Assaillie par son désir de plus en plus fort, Bethany le suivit jusque dans la cave, fondue dans son ombre, exaltée par son odeur de musc, transportée comme jamais ; en elle, des envies qu’elle n’avaient pas connues, celles, sans doute, qui faisaient peur à ses parents : l’appel de la chair, quand la jeune fille devient femme, autrement. Des gouttes d’eau perlaient de son entrecuisse, ce qu’elle ne comprit pas, pourtant cette sensation lui plaisait, si bien qu’elle pressait le pas à ses côtés. Comme il était bon de s’enivrer d’un tel bien-être ! Elle se sentait revivre, loin de ces premiers instants dans cette prison, loin de cette vie monotone, laborieuse, loin, enfin, de ces galimatias religieux qu’elle ne comprenait pas et qu’on lui assenait chaque jour avec ce sérieux dramatique, gravé sur des visages durs comme de la pierre !

Quand ils arrivèrent à la cave, ils s’embrassèrent avec fougue, ne parlèrent qu’en pointillé ; leurs corps se confondirent un temps, debout, puis couchés contre la pierre rude, froide, du sol poussiéreux. Exaltée, Bethany offrit à Damian sa virginité, écartant les jambes, plongeant ses yeux dans les siens ; elle y voyait des flammes ondoyer, celles du désir, sentait son souffle de fleur sauvage quand il haletait au-dessus de son visage.
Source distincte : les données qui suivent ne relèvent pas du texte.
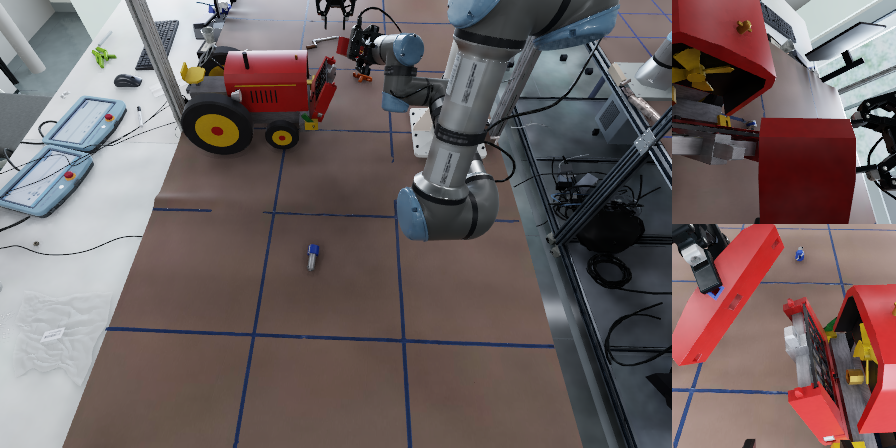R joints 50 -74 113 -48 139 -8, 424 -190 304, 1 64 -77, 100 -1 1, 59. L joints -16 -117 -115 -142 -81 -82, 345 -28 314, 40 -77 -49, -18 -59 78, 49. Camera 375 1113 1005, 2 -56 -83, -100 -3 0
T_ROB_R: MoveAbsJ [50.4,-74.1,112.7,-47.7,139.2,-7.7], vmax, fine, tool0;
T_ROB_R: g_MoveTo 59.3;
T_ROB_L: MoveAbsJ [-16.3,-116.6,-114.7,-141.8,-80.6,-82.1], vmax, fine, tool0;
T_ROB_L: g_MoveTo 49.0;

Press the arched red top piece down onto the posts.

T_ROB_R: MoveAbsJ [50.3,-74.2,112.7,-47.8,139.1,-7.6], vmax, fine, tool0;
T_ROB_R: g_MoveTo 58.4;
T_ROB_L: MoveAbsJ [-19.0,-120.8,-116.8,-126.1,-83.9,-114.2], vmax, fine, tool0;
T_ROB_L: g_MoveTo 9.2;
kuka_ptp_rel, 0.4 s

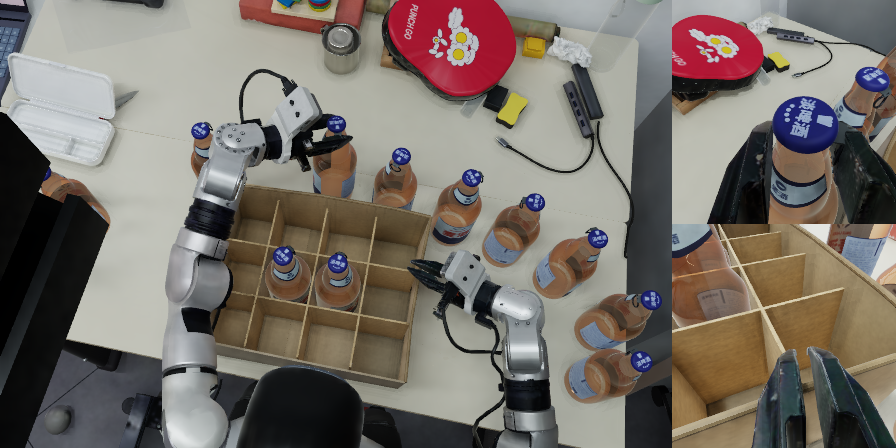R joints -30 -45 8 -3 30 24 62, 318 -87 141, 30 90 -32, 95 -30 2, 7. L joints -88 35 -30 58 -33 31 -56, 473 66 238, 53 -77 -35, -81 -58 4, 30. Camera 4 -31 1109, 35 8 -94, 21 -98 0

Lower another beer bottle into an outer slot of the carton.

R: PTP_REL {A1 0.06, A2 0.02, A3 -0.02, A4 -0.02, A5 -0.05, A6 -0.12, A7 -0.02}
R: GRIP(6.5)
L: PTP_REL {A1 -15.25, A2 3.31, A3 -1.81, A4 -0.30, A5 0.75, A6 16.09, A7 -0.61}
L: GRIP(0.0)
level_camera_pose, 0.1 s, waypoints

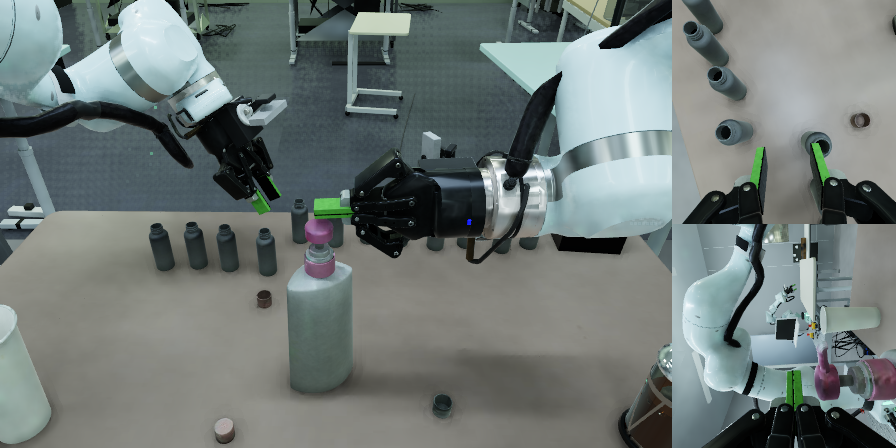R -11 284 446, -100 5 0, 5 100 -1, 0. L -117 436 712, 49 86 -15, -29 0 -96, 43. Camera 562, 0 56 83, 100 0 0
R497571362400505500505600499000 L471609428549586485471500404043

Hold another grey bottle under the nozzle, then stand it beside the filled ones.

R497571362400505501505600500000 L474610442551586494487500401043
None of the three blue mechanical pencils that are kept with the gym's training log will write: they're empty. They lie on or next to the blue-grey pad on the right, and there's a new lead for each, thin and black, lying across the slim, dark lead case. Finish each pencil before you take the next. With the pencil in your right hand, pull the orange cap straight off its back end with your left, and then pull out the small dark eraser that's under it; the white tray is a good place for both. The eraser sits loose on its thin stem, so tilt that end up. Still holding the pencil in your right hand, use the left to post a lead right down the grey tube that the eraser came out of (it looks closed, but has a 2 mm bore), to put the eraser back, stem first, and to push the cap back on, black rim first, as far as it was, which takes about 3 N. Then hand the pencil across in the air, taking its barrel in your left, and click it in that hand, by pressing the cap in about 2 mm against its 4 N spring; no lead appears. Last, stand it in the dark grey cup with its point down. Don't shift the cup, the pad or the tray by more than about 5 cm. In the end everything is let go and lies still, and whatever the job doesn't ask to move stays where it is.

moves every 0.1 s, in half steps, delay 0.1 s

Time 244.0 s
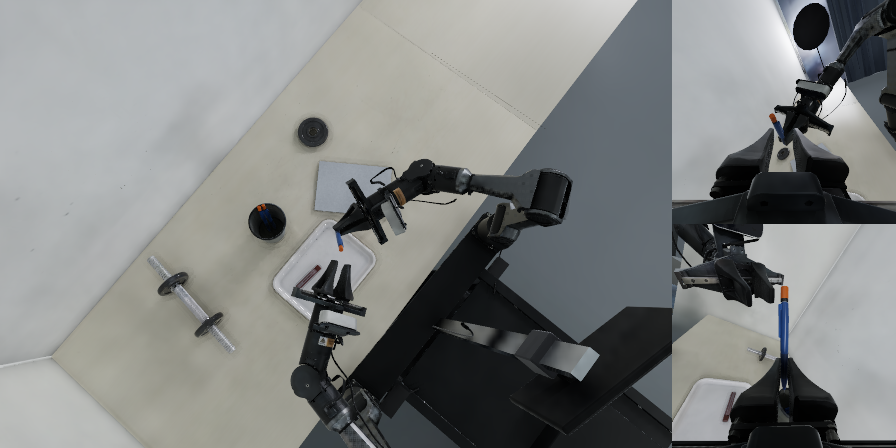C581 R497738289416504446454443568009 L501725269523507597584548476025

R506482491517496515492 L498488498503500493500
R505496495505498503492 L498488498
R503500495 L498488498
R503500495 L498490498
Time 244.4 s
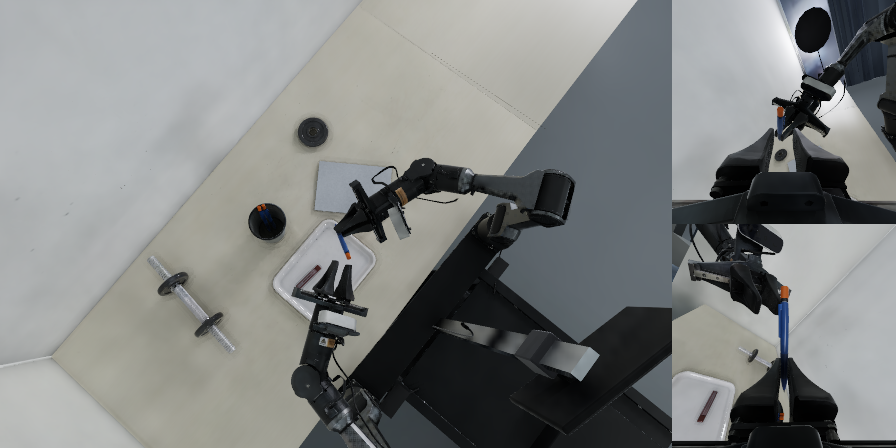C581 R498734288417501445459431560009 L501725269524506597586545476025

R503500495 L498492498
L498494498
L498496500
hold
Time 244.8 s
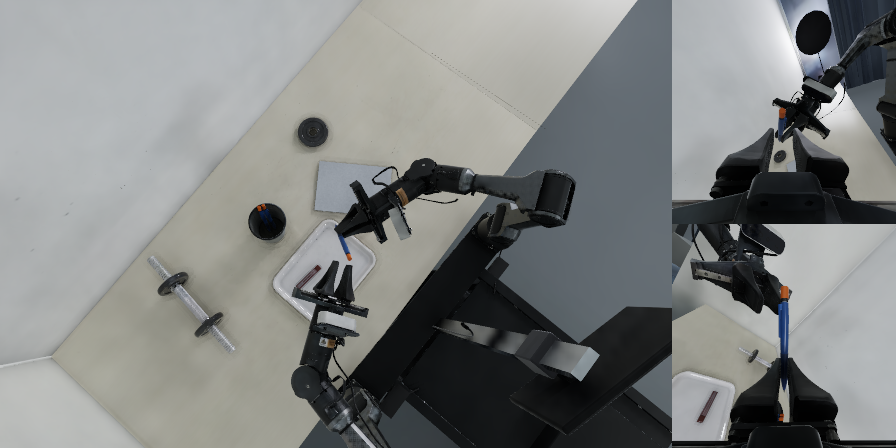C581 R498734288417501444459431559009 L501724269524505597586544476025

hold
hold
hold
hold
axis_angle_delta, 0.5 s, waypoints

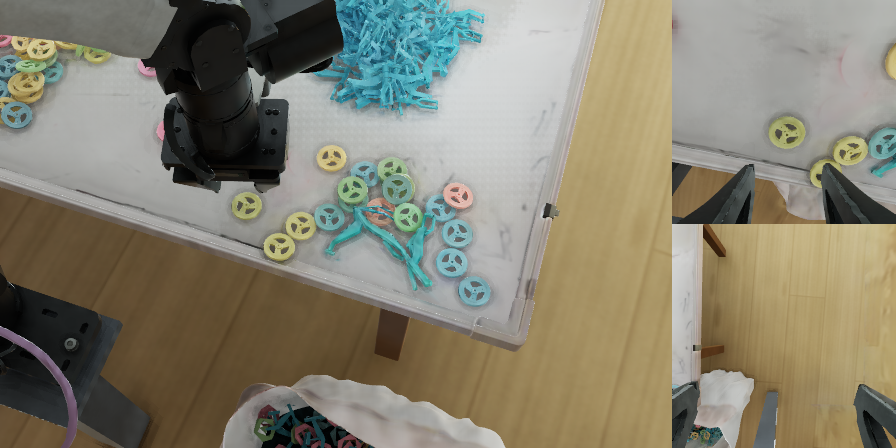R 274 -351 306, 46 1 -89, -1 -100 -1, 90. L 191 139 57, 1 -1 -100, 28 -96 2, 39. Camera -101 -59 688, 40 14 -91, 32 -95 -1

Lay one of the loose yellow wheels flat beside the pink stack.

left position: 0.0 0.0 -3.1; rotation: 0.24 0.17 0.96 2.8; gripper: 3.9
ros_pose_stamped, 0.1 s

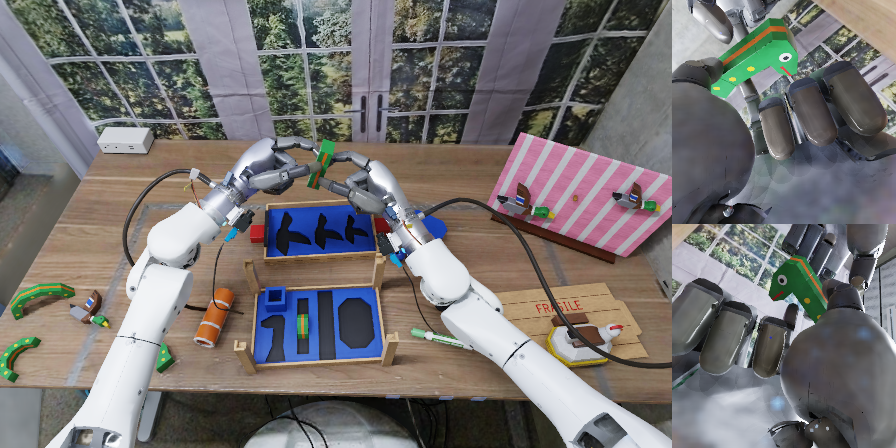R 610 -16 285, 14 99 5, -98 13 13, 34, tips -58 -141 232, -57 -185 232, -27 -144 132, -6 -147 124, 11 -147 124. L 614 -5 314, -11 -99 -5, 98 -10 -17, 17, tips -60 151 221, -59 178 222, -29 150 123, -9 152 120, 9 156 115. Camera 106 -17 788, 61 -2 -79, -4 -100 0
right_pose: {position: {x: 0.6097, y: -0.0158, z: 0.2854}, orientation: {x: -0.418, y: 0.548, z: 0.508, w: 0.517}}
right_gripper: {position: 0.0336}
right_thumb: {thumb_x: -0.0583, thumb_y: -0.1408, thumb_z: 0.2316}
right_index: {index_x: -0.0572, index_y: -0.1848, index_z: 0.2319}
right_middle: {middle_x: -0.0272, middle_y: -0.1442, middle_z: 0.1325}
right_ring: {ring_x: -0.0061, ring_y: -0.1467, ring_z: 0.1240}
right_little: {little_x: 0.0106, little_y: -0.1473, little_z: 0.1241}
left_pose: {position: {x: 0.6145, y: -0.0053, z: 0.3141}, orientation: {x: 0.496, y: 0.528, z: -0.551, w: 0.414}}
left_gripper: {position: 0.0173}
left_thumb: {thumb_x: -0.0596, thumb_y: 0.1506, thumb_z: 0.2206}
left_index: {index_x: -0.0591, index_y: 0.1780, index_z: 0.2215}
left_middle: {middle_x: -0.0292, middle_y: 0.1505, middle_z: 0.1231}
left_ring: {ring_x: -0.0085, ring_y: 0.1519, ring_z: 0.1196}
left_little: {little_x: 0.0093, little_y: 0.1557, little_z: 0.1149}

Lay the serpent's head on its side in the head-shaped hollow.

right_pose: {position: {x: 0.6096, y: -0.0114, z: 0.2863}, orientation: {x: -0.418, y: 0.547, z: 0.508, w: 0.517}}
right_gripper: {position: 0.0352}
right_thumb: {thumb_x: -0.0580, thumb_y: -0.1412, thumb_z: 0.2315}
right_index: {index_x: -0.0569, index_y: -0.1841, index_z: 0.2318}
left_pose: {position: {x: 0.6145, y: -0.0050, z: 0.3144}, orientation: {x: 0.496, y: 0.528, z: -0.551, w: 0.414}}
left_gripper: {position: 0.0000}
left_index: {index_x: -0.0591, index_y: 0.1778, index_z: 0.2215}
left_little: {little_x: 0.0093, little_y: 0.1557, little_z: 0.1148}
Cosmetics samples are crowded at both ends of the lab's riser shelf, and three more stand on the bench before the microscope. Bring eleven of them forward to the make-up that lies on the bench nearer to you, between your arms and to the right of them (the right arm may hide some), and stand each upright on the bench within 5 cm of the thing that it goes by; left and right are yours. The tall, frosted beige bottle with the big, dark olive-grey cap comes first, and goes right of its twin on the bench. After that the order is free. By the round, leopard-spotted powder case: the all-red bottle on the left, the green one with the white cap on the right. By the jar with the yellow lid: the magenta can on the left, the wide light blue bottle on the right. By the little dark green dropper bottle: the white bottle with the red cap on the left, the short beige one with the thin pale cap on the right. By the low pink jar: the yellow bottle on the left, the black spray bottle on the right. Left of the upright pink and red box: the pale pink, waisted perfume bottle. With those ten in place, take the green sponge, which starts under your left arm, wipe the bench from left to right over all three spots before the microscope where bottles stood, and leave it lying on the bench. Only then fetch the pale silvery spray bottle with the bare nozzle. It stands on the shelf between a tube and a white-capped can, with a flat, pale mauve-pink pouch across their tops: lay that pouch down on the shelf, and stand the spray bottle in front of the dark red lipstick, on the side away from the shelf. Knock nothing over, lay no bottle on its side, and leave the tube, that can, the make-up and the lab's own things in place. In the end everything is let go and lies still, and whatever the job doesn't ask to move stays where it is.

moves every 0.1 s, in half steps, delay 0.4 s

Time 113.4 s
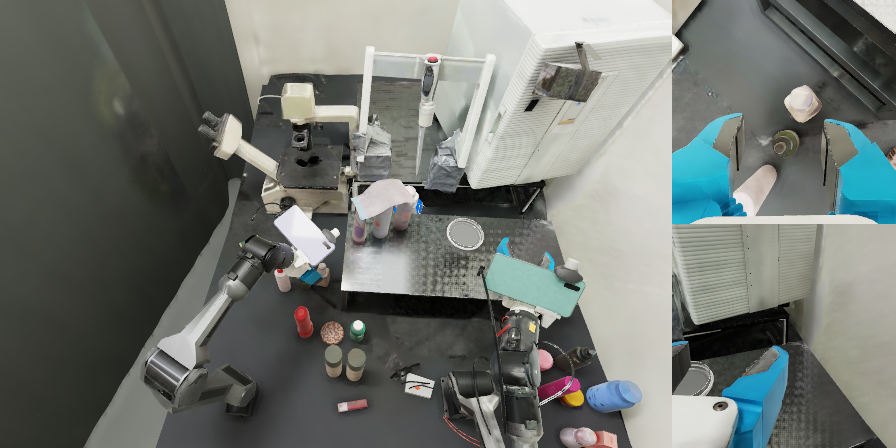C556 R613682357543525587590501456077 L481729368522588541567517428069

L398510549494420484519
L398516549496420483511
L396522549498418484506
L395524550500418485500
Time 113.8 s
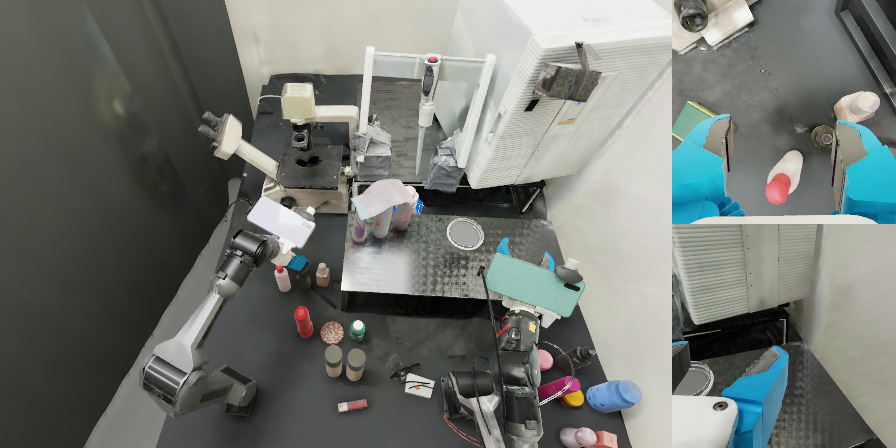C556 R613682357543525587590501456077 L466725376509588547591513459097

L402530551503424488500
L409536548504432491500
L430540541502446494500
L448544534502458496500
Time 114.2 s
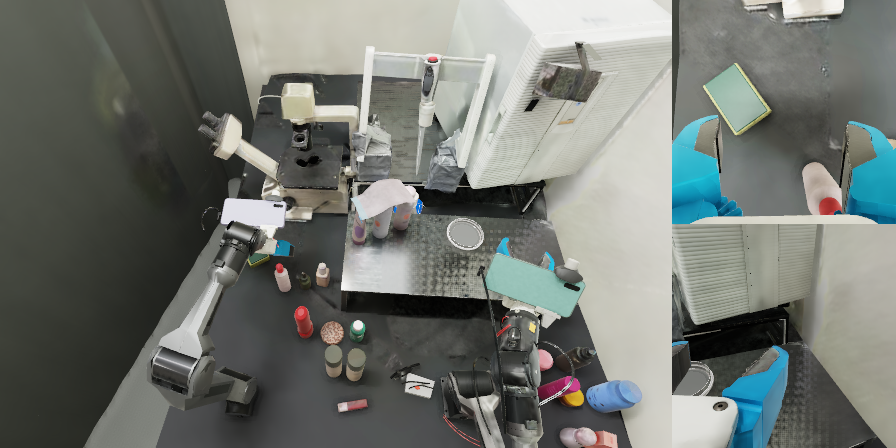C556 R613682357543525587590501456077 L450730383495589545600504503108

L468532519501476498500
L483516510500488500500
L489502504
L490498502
Alors son membre avide et besogneux pénétra ses entrailles humides, aussitôt asséchées par la violence des à-coups : une déchirure si violente en son entrecuisse fit qu’elle perdit connaissance dans un voile de brume glacée, et d’odeurs délétères.

Lorsqu’elle se réveilla, elle crut apercevoir, dans les ombres floues de sa vision troublée, un visage démoniaque, avec deux cornes, et tout autour d’elle une assemblée de femmes immobiles et psalmodiantes, noyées dans de longues soutanes noires. L’homme bête sortit de son corps, son sexe immense couvert de sang, avant de s’adosser à un pilier, en la fixant de ses yeux noirs. Il la regarda longuement avec, aux lèvres, un rictus sardonique des plus effrayant. Puis, il se transforma en gargouille, devint pierre, figée à jamais. Et ce fut le silence.

Épilogue

Bethany quitta le couvent peu de temps après ce mauvais rêve, car jugée prête à se marier par la sororité. Bien qu’elle perdit le goût des hommes après cette aventure que personne ne prit au sérieux, elle se maria et trouva même quelques délices à s’accoupler avec cet homme qui la répugnait tant l’amour lui semblait doux, rassurant, avec ce monstre-ci. Elle lui donna trois beaux enfants qui firent sa joie et la sauvèrent un temps d’une mélancolie certaine. Or, parfois, certaines nuits, elle ressentait une pression oppressante sur sa poitrine. Elle suffoquait, ne parvenait ni à ouvrir ses yeux, ni à crier ; cela se produisit même lorsque son mari voyageait. Ses domestiques ne trouvèrent point motif à ses inquiétudes et elle passa pour folle. Elle mourut dans la fleur de l’âge, d’une maladie qu’aucun médecin n’identifia.